Tab synchronization points a tab at a folder on disk. Drop that folder inside a synced directory (Dropbox, Google Drive, whatever you use) and the tab’s contents travel across your machines. It is not a polished cloud-sync feature with a login, just a clever use of folder syncing, but it works.
And ignore rules let you tell CopyQ to skip clipboard content from certain windows or matching certain text, so a password field or a particular app never leaves a trace in your history.
Conclusion
CopyQ is built for the person who copies and pastes constantly and wants real control over what happens to that data. Developers juggling code fragments and terminal output, writers managing research across separate tabs, support staff reusing canned replies, anyone whose day involves moving text and images around in volume. For that crowd, the scripting and tab organization quietly remove a lot of friction.
It is not the pick for someone who wants a tidy popup and nothing else, and the plain interface plus missing auto-updater are fair knocks against it. But few free utilities offer this much headroom. You can use CopyQ as a simple history on day one and slowly grow into the scripting and automation as your needs get more demanding, which is a rare kind of flexibility to get at no cost.
Pros & Cons
- Tabbed history keeps different projects and snippet types cleanly separated
- ECMAScript scripting and a full command line make it programmable far beyond a normal clipboard tool
- Stores text, HTML, images, and custom formats without flattening them to plain text
- F3 search with live filtering keeps even a huge history navigable
- Encrypted tabs and per-window ignore rules add a layer of privacy control
- Free, open source, and runs as a portable program with no install required
- The depth comes with a learning curve that casual users will find unnecessary
- Default appearance is plain and the interface feels more functional than friendly
- No built-in auto-updater, so you check for new versions yourself
- Tab sync leans on external folder-syncing rather than a real cloud feature
Frequently asked questions
The scripting engine and command line. Beyond storing history, the application can run custom commands on clipboard items, automate formatting, and be controlled from a terminal, which simpler tools cannot do.

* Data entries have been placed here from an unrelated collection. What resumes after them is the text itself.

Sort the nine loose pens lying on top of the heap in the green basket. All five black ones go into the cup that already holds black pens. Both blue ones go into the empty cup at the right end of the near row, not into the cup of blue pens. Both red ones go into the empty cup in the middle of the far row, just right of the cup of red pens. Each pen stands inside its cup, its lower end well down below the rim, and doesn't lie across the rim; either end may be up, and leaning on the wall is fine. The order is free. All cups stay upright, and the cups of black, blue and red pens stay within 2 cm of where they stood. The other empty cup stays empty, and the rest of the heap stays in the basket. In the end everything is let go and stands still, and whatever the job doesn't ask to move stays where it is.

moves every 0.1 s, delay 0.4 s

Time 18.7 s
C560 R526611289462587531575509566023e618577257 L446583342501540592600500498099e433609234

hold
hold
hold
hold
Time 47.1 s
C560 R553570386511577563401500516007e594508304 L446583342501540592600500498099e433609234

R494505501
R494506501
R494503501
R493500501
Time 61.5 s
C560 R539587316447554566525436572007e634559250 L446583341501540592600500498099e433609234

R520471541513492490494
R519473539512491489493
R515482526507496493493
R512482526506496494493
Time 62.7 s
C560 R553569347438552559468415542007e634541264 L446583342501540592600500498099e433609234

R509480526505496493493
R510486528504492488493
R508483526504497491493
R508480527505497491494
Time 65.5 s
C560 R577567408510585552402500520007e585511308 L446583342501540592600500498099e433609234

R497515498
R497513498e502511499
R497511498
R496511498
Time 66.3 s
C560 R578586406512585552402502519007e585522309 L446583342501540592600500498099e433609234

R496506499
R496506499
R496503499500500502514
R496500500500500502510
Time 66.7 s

They serve slightly different users. Ditto is friendlier for someone who just wants a fast clipboard popup. CopyQ wins on advanced editing, scripting, image handling, and cross-tab organization, so the heavier your workflow, the more it pulls ahead.
Yes. It keeps images, HTML, URLs, and custom data formats as proper items you can preview and reuse, not just plain text.
Press F3 inside the main window to open search, then type. Results filter live and matching text is highlighted, which makes finding an old clip quick even with thousands stored.
It can. You can encrypt specific tabs and set ignore rules so clipboard content from chosen windows or matching certain text is never saved at all.